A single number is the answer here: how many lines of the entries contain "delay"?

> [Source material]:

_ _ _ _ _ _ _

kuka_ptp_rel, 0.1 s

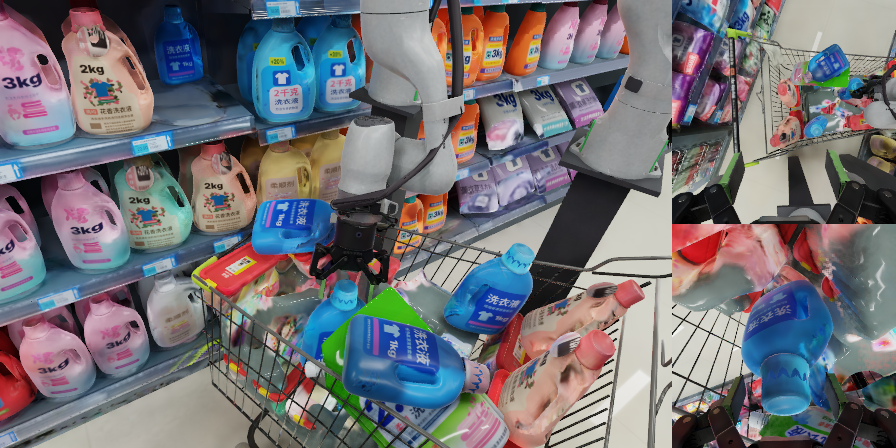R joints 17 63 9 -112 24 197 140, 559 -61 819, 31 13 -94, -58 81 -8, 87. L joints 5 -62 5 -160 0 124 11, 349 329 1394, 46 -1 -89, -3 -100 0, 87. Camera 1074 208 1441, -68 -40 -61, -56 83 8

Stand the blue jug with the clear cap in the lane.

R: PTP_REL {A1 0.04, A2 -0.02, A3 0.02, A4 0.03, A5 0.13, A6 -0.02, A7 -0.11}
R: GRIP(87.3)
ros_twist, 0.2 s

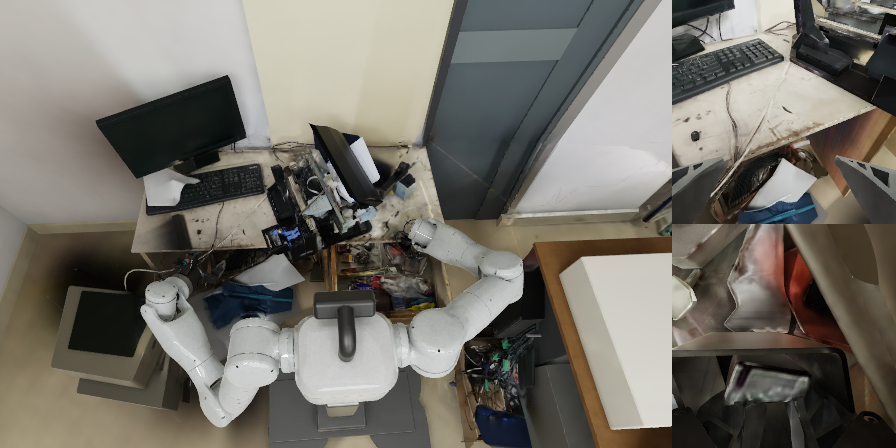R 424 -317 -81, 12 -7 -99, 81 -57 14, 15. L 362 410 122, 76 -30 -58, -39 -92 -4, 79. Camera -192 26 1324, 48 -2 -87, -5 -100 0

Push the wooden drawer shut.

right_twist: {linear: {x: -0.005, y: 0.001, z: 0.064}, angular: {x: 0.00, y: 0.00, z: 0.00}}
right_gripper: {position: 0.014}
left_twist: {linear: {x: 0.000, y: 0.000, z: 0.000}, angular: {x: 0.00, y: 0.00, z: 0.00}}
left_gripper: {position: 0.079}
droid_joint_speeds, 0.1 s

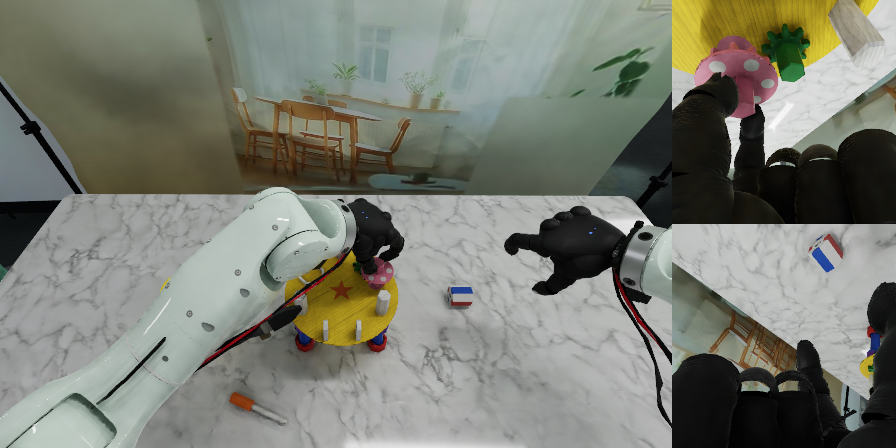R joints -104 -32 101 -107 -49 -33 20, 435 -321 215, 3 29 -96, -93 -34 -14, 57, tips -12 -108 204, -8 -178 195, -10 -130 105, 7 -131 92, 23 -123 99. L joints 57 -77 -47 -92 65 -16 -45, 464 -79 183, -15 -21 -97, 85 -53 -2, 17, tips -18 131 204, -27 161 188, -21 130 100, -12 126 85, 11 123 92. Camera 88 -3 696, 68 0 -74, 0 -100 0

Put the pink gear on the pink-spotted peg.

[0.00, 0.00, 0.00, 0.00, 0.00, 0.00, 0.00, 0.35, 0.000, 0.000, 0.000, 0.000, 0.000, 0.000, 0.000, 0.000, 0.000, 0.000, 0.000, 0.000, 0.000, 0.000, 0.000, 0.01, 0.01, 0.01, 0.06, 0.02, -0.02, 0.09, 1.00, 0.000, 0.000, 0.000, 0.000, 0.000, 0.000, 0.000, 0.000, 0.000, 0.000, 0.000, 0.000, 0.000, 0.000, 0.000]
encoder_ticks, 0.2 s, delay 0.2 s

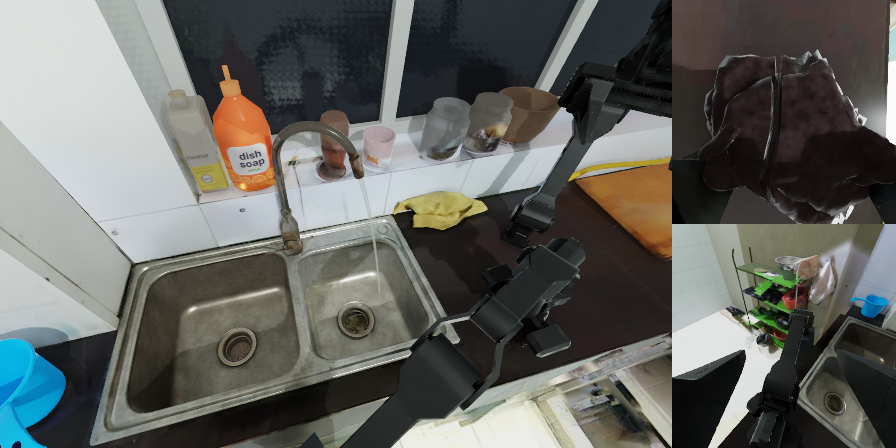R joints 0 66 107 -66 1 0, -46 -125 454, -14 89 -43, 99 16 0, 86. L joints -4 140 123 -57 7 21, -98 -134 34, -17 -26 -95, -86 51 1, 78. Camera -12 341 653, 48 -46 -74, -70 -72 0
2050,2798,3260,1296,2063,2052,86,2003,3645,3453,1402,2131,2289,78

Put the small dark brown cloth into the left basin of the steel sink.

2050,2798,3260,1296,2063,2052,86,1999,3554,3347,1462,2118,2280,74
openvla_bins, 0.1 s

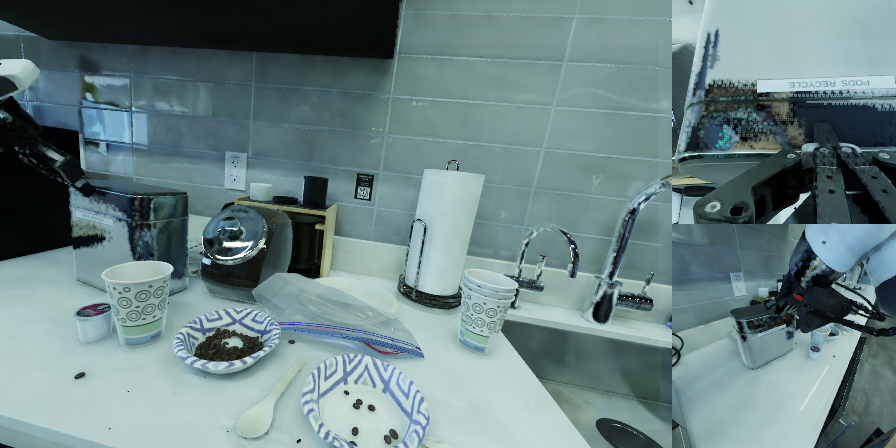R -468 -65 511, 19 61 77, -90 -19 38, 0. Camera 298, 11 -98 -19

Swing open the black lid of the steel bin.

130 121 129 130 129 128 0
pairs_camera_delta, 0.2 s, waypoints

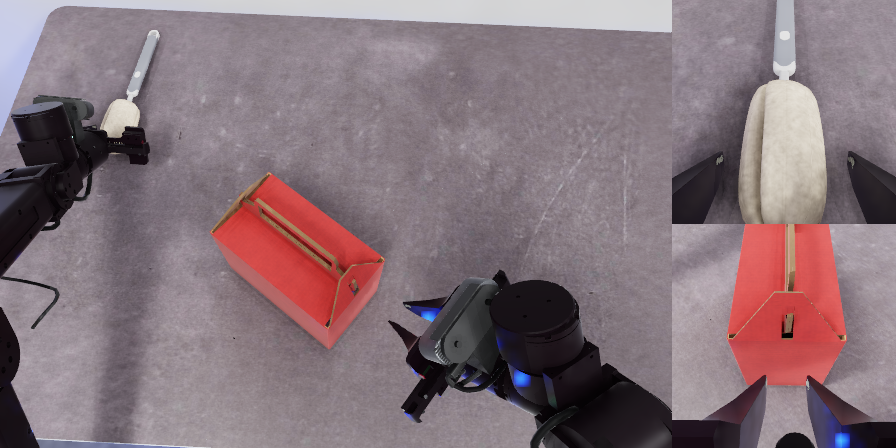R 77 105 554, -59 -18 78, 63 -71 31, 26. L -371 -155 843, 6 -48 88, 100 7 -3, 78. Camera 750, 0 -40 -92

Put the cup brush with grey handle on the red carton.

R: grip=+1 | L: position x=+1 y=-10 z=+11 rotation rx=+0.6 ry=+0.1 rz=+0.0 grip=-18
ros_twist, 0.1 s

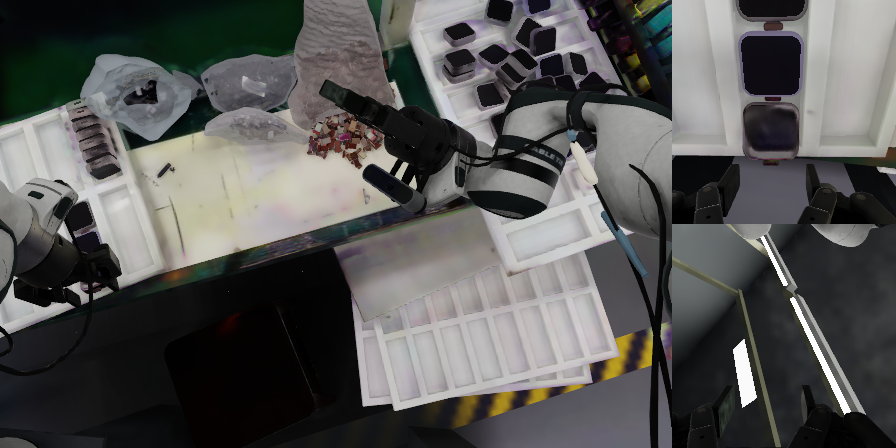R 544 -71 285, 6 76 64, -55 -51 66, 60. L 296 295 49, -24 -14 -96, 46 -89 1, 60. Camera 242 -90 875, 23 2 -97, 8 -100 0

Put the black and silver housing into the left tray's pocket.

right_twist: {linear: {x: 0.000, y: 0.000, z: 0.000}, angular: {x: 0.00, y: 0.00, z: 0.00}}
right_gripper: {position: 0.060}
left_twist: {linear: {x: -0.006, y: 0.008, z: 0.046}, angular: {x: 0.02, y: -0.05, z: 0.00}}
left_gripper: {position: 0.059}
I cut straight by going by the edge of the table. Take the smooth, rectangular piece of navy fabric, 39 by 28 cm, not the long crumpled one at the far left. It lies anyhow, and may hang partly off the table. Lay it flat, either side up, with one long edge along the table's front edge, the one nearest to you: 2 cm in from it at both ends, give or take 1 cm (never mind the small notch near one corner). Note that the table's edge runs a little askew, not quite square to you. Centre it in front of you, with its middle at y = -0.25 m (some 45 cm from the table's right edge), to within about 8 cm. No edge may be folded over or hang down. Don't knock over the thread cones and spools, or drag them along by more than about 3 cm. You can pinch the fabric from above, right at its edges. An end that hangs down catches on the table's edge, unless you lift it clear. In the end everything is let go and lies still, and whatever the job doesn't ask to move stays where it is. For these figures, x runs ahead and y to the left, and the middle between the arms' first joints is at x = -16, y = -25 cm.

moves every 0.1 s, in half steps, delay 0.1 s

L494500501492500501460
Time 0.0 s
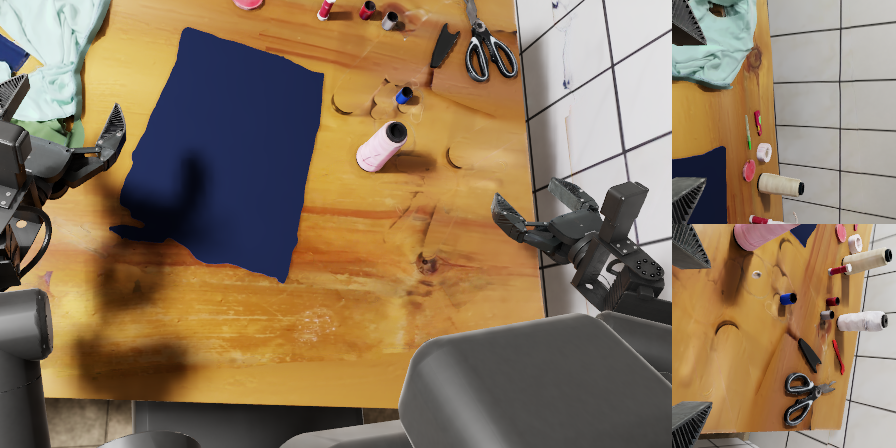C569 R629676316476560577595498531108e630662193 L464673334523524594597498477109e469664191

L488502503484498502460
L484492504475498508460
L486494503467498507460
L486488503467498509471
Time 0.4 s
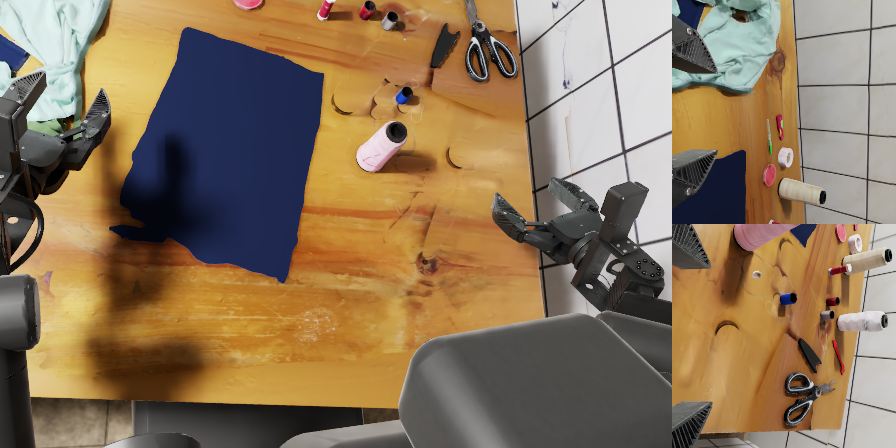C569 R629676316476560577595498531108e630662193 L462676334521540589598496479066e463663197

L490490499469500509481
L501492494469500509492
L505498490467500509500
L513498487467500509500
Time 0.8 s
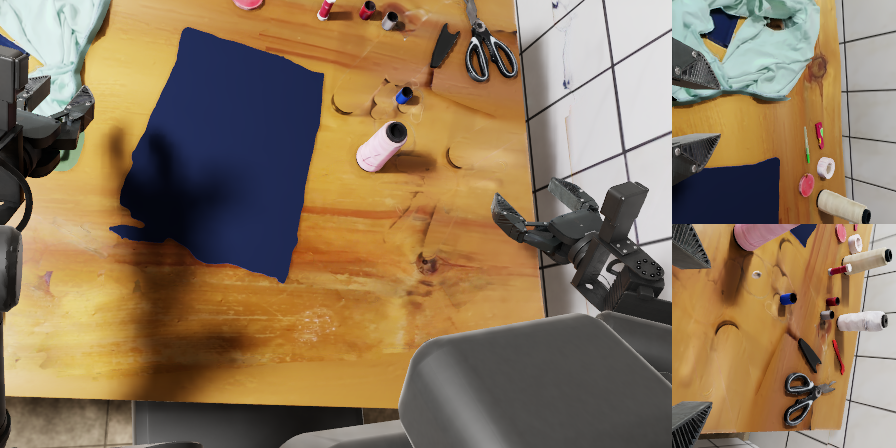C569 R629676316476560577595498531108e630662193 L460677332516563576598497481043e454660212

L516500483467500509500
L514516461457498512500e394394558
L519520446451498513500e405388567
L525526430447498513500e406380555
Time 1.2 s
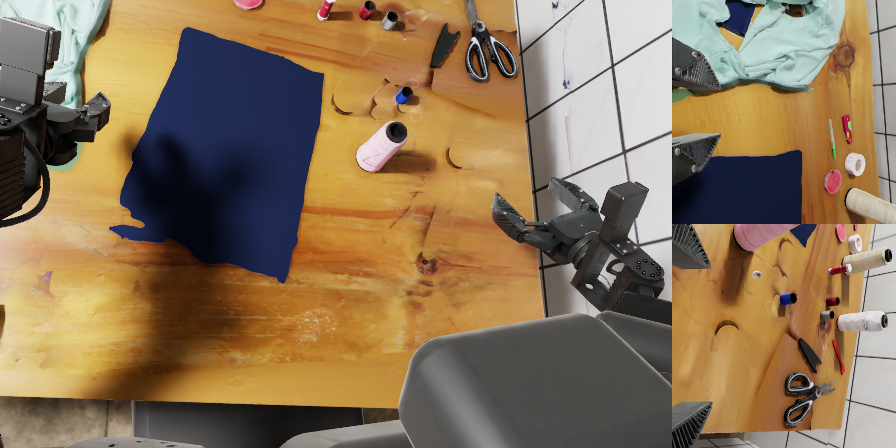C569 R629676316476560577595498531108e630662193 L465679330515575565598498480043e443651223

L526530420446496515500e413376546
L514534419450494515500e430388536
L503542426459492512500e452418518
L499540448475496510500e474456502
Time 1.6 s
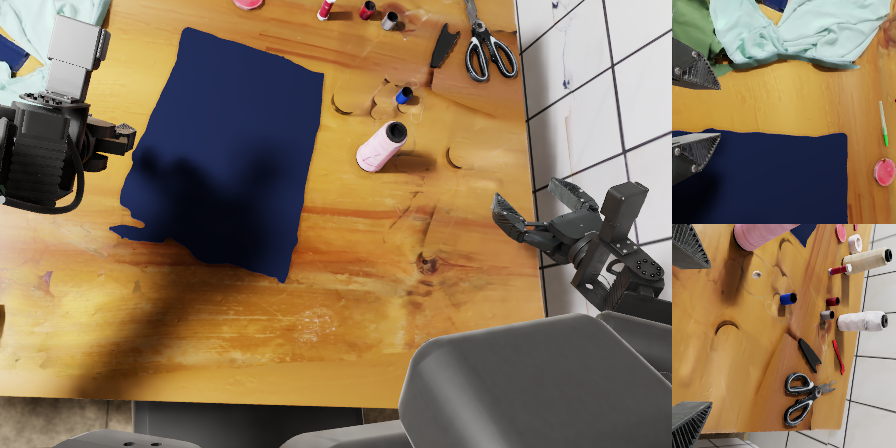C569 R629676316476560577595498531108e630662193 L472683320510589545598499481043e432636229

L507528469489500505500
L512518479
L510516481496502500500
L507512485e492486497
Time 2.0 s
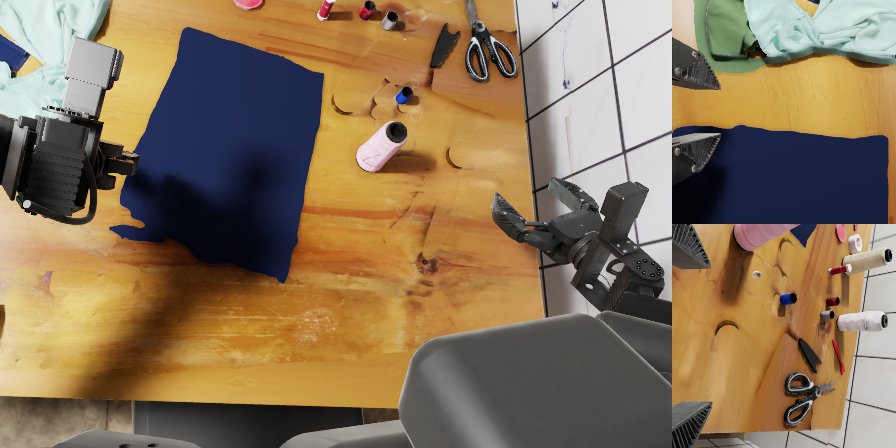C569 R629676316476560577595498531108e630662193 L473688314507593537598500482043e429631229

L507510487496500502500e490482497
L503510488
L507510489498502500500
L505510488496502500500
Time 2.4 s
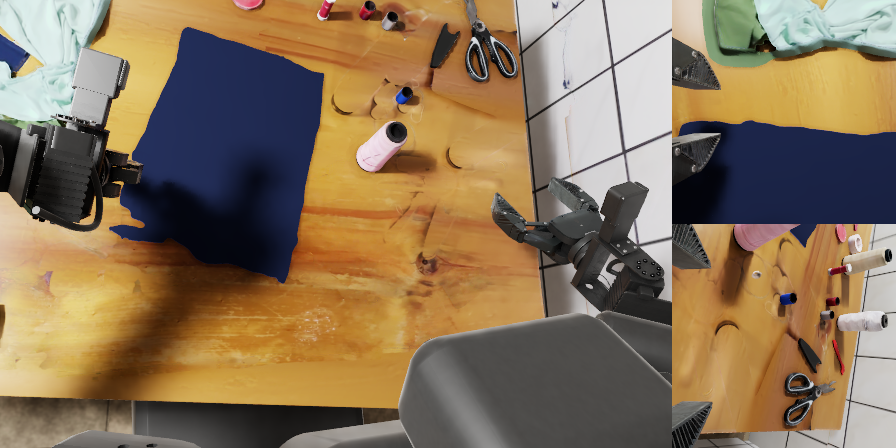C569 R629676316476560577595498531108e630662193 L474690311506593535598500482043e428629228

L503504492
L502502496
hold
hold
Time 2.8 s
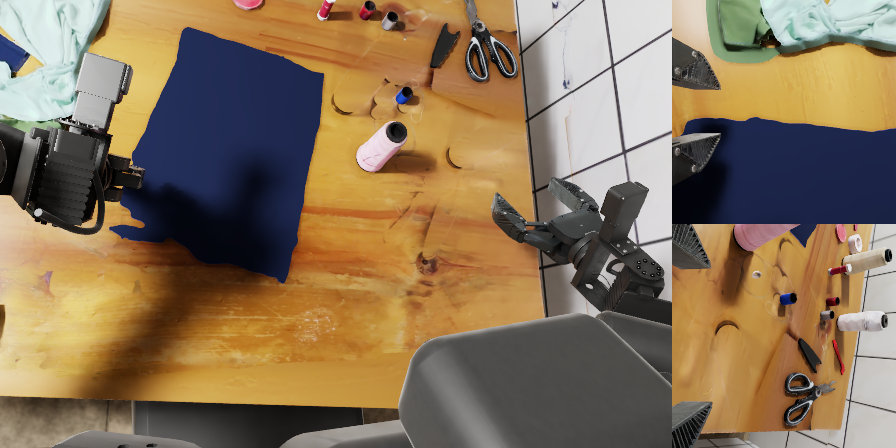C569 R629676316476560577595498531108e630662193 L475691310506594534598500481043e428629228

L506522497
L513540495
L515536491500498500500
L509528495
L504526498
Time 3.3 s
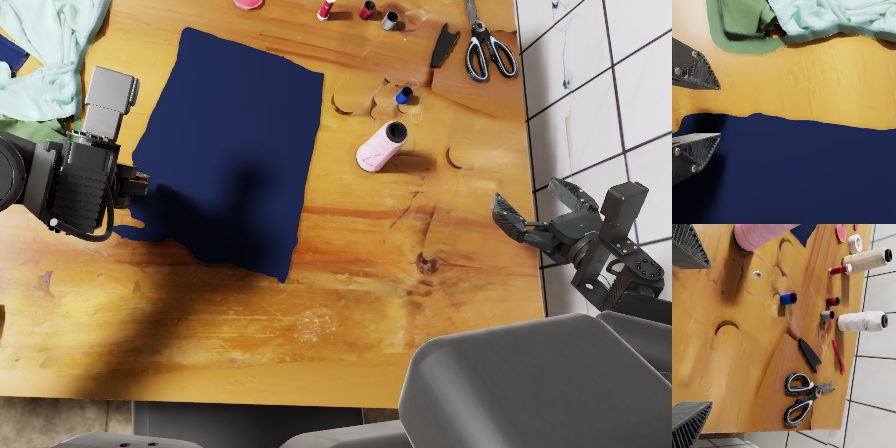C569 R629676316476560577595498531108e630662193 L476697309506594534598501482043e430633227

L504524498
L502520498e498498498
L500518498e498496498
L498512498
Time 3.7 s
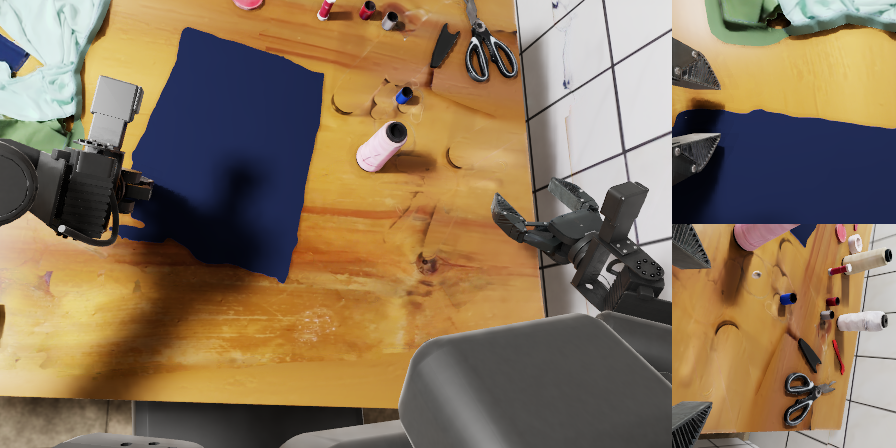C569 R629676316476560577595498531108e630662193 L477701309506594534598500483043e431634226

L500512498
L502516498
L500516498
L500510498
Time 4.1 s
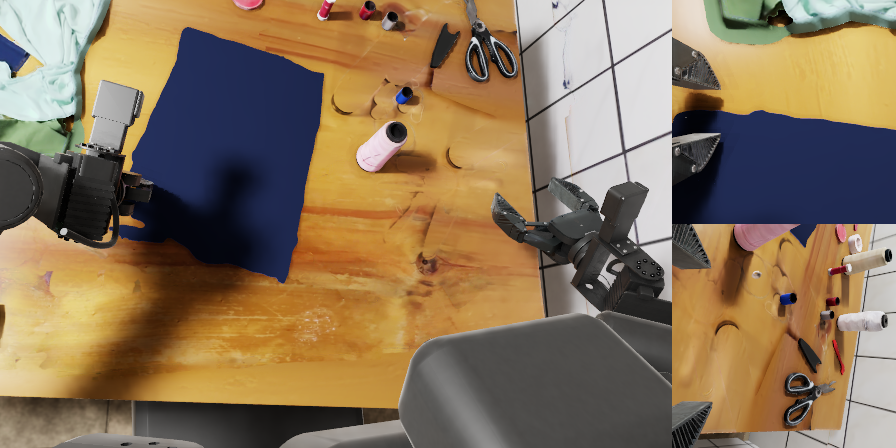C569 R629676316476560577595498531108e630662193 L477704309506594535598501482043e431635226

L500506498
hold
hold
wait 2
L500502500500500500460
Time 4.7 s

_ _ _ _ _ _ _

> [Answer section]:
2